I'm looking for a bytecode optimizing algorithm that computes unnecessary calculations and removes dead local variables. Imagine this code:
iconst_2
iconst_3
iadd
invokestatic someMethod (I)V
It can easily be optimized to:
iconst_5
invokestatic someMethod (I)V
My first idea to implement this was to use a custom ASM interpreter that captures the instructions (like SourceInterpeter
) and automatically computes stack values. Then replace the last calculation with known outcome (in this case iadd
) with the real value, and iterate backwards to remove all captured instructions. This would work on many cases, but not on every case.

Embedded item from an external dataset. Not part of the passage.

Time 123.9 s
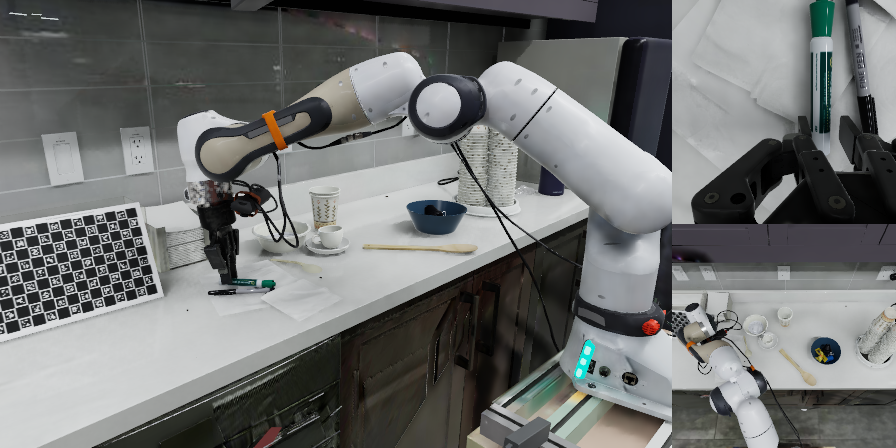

Here the optimization would be a bit harder:
iconst_2
iconst_3
dup
getstatic someUnknownInt I
iadd
invokestatic someOtherMethod (I)V
iadd
invokestatic someMethod (I)V
If iadd
is replaced by iconst_5
, and iconst_2
and iconst_3
get removed, then we would have invalid bytecode. My second thought was to do multiple passes. First, replace all dup
instructions with their real value as new push instruction (if it isn't a method / field reference), then remove all pop instructions (but don't remove methods), and finally compute calculations. This also doesn't work every time.
iconst_2
invokestatic someMethod ()I
dup2
invokestatic someOtherMethod (I)V
swap
invokestatic someOtherMethod (I)V
iadd //this can be computed -> iconst_4
invokestatic someOtherMethod (I)V
The last thing i tried was to use a SourceInterpreter
and rewrite the instructions. Only obligatory instructions (like method calls, monitorenter
, returns, etc.) get added, with the stack they take as rewritten code before them. This leads to invalid bytecode, as pop operations are not kept (after methods) and duplication of method calls (if the next obligatory instruction takes the previous method as argument). What is the best way to do this?